Splatoon 2 is broken up into three game modes, single player, horde mode and standard multiplayer, well standard for Splatoon at least and while the horde mode, called Salmon Run is a cool addition, the rest feel like they were lifted from the first game. Each of the original games modes have been plused up here, but only in the addition of new maps and such, the core content is identical. Single player wise, the biggest change is that the length of the single player story is now much, much longer, previously what was a short 2-hour tutorial has now hit double digits, if you want to collect everything and thanks to the game forcing weapon changes upon you, even repeating levels is fun.

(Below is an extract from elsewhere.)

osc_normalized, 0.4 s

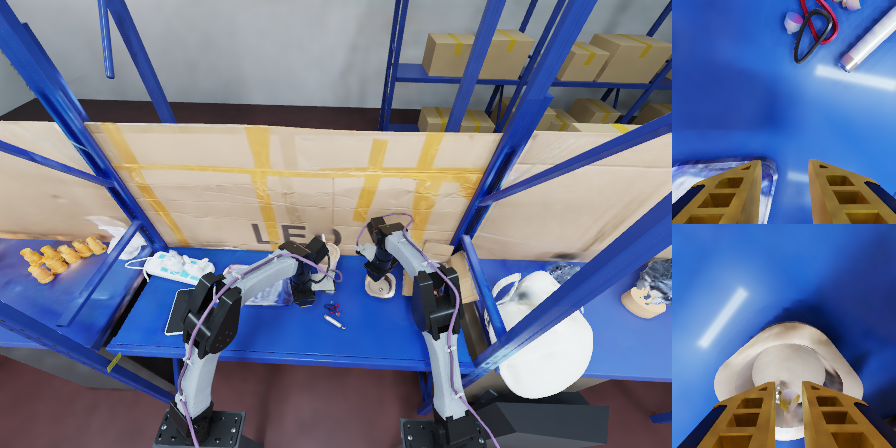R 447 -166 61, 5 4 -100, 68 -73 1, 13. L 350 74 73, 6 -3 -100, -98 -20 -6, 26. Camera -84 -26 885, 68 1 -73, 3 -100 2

This time, the great Zapfish is missing, which was the reason behind the single player content in the first game, but this time Marie is missing as well, so Callie asks for your help in getting back the great Zapfish and locating Marie, the premise is basic, but it gives you a reason to venture out into the voids, where each level is contained. Exploring the worlds, where each of the levels entrances is located can be fun, the zones get more and more complex as you get further in and sometimes discovering the location of a level and working out how to get to it is more fun than the level you enter. The biggest problem with the single player content is that after the first 10 or so levels, they tend not to deliver anything different, and while the game will deliver some new weapons, it gets pretty stale.
The biggest portion of the game can be found in multiplayer and for good reason, that is where you will discover the best parts of the game. The game starts you out slow and until you reach level 4, you can’t customise your character, you can unlock new weapons at level 1, if you have the cash, but for the most part, level 4 is where you need to be. Once you hit level 10 though, you can unlock Ranked battle and that also opens more game modes, which is a shame. Turf War is the basic mode and the one you will spend the bulk of your time in, covering the ground in your teams’ ink never gets old and with the mix of weapon types, sub weapons and specials, each player can attack the objective in however they choose. The other game modes are similar, but offered a more focused area to control, opposed to the entire map, but until you reach level 10 they are excluded.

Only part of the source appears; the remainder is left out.